ROCKET-AF confirme le bénéfice du rivaroxaban en prévention secondaire dans la FA

Pascale Solère

26 mai 2011

Hambourg, Allemagne — L'étude ROCKET-AF, qui compare le rivaroxaban 20 mg/j (Bayer) aux AVK en prévention des AVC chez les patients en FA, avait été présentée il y a quelques mois lors du congrès de l'AHA 2010. Elle n'a cependant toujours pas été publiée. Dès lors, l'analyse en sous-groupes, portant sur les patients en prévention secondaire, était très attendue. Elle vient d'être présentée en session de Late Breaking Trial au congrès European Stroke Conference[1].

Pr Hacke

Si les résultats ne viennent pas bouleverser la donne, ils confirment néanmoins que « le rivaroxaban peut constituer une alternative efficace à la warfarine », selon les investigateurs. « Les résultats sont particulièrement intéressants chez les sujets en prévention secondaire (ayant déjà souffert d'un AVC/AIT), difficiles à prendre en charge quand ils sont déjà sous traitement optimal, d'autant que leur risque est supérieur à ceux des patients sans antécédent », a souligné le Pr Werner Hacke
(Heidelberg, Allemagne) qui présentaient ces nouvelles données à Eurostroke.

 
À la différence de RE-LY, qui n'incluait que 20 % de sujets en prévention secondaire, quasiment la moitié des patients de ROCKET-AF avaient un antécédent d'AVC ou AIT.
 

Or, à la différence de RE-LY, qui n'incluait que 20 % de sujets en prévention secondaire, quasiment la moitié des patients de ROCKET-AF avaient un antécédent d'AVC ou AIT.

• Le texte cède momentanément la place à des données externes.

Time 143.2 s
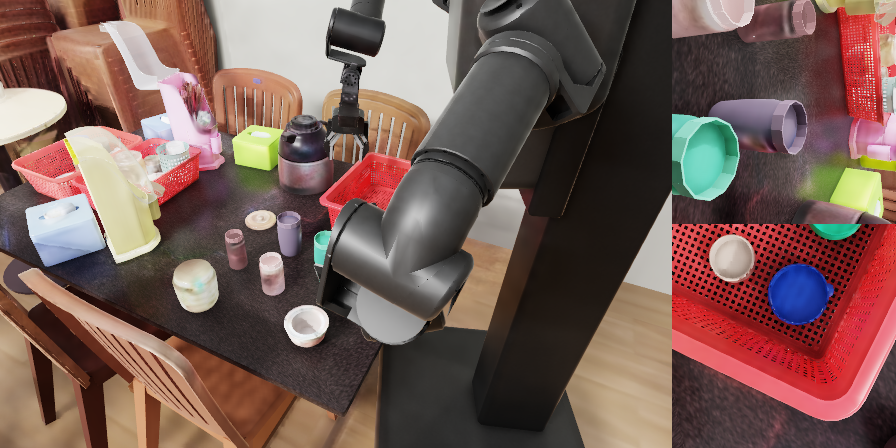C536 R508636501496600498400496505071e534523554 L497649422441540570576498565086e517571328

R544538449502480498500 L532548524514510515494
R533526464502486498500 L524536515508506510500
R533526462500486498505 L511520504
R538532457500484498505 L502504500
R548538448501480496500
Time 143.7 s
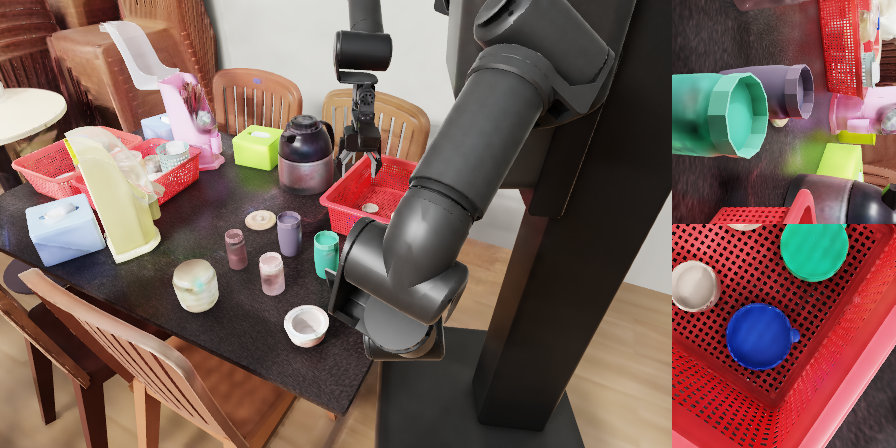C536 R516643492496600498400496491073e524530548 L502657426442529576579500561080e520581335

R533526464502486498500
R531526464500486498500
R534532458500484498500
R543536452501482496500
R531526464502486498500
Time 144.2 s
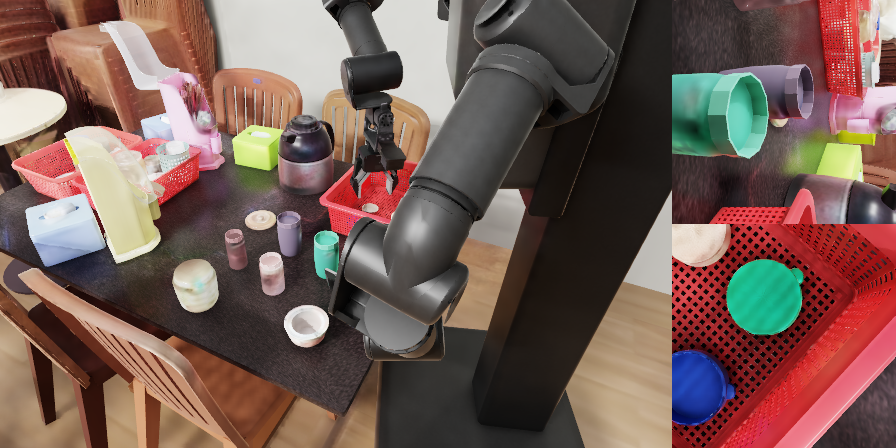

Interrogé par heartwire , le Pr Pierre Amarenco (Hôpital Bichat, Paris) estime pour sa part que les résultats de l'analyse en sous-groupe de ROCKET-AF n'apportent « rien de nouveau » par rapport aux résultats d'ensemble, présentés en novembre dernier.

Pr Amarenco

« Il n'y a pas d'hétérogénéité entre les groupes avec et sans AVC à l'entrée. Et le rivaroxaban se montre non inférieur à la warfarine en prévention secondaire, et mieux toléré, comme dans le résultat global. » Le Pr Amarenco relève également que certes, la proportion de patients en prévention secondaire était plus élevée dans ROCKET-AF (55 %) que dans RE-LY (20 %), mais que 55 % de l'effectif de ROCKET-AF (n = 14 000) ne représente pas un nombre de patients très éloigné des 20 % de l'effectif de RE-LY (n = 20 000).

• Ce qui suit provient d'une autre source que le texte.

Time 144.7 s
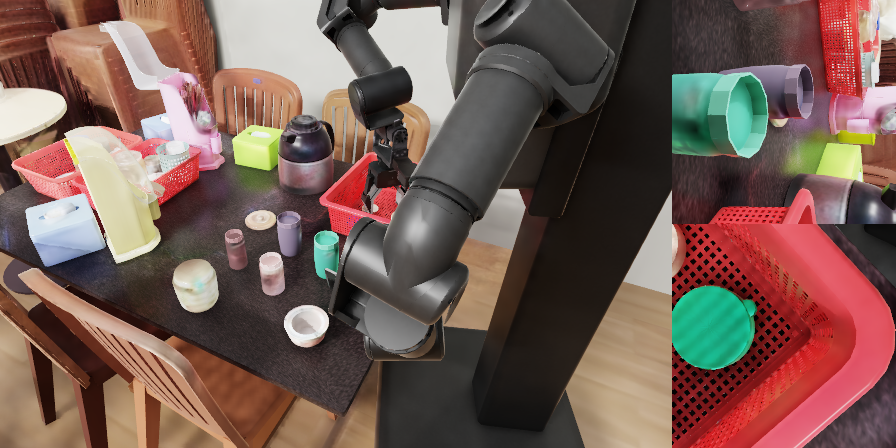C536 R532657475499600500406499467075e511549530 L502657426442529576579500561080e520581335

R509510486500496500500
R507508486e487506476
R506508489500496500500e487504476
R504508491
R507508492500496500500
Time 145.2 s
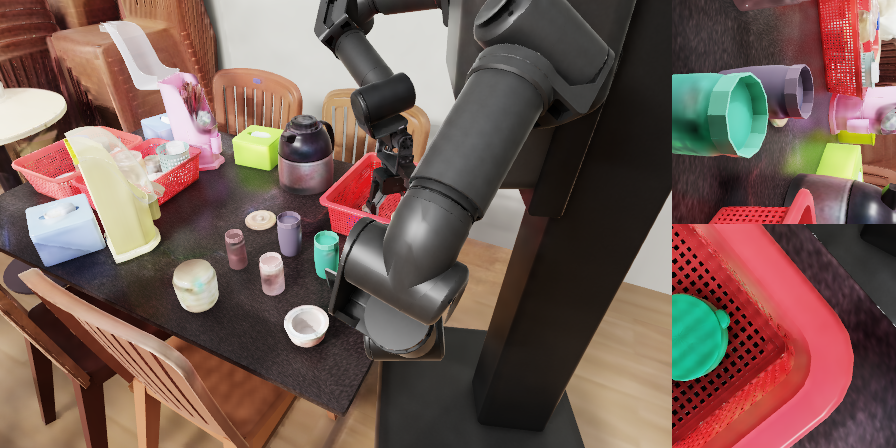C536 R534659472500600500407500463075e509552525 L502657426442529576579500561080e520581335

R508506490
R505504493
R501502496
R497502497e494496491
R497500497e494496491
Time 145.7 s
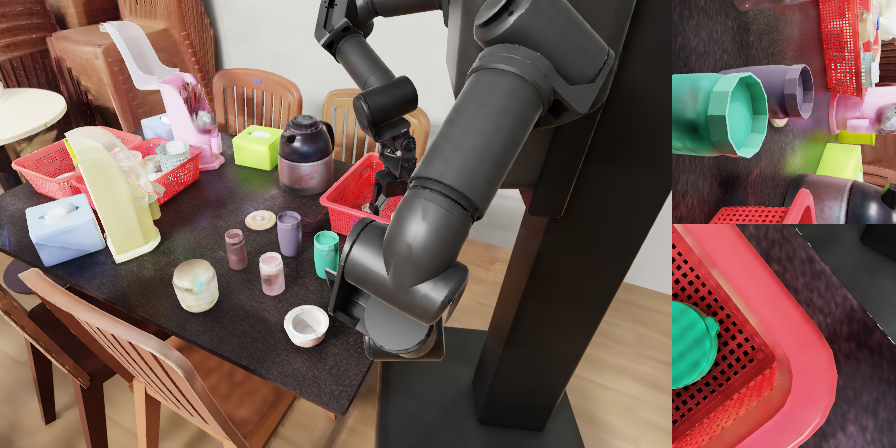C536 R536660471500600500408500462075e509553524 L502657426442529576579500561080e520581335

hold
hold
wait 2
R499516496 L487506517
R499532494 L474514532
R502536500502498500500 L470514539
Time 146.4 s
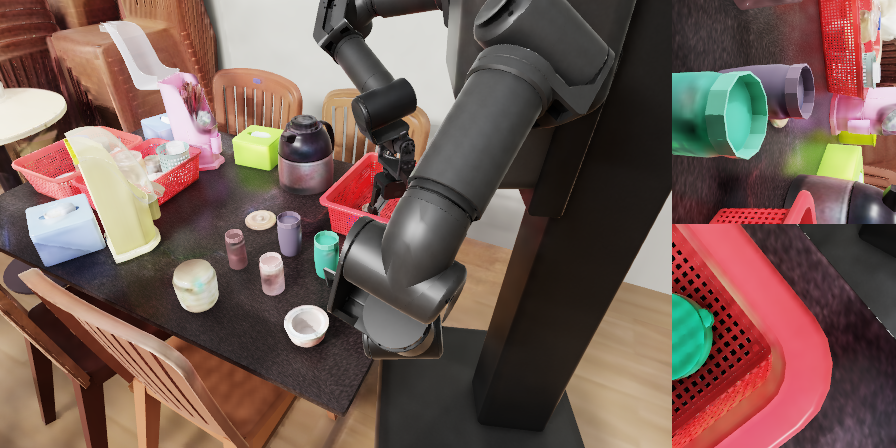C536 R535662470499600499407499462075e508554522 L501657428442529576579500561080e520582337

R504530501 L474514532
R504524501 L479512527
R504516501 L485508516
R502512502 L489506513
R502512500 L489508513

En per protocole, la tendance est en faveur du rivaroxaban

Les résultats de l'analyse en sous-groupes confirment donc la non-infériorité en prévention secondaire. Mais on note que la tendance est malgré tout en faveur du rivaroxaban en analyse per protocole. Avec 7468 patients (55 %) en prévention secondaire, l'étude manque de puissance dans ce sous-groupe. Néanmoins, les récidives d'AVC ou d'embolisme systémique hors SNC parmi les patients sous traitement, semblent moins nombreuses dans le bras rivaroxaban (2,26 vs 2,60 évènements/100 années patients : RR=0,87 ; 0,69-1,10).

En prévention secondaire toujours, le nombre total de complications hémorragiques est par ailleurs similaire dans les bras rivaroxaban et AVK (13,31 vs 13,87 évènements/100 années-patients ; RR = 0,96). Mais les hémorragies fatales et les hémorragies ayant un impact clinique tendent à être moins fréquentes dans le bras rivaroxaban (0,59 vs 0,8 évènements/100 années-patients ; RR = 0,74 ; 0,47-1,15).

Le rapport bénéfice/risque du rivaroxaban en prévention secondaire, tel qu'il ressort de l'analyse en sous-groupe de ROCKET-AF, apparaît tout à fait en ligne avec ce que montraient les résultats globaux.

Rappelons que ces résultats globaux, analysés en intention de traiter, montraient sur le critère primaire (AVC et embolisme systémique) la non-infériorité du rivaroxaban sur la warfarine (2,12 % vs 2,42 %; p = 0,117). Quant au critère de sécurité (hémorragies majeures ou ayant un impact clinique), son incidence était également équivalente dans les deux bras. Par ailleurs, de la même manière que l'analyse per protocole en sous-groupe fait ressortir une tendance en faveur du rivaroxaban, l'analyse per protocole globale faisait ressortir une supériorité clinique, significative sur cet effectif (incidence du critère primaire : 1,70 % vs 2,15 % ; p = 0,015). Sauf que... pour les cliniciens, seule l'analyse en intention de traiter reflète la réalité clinique.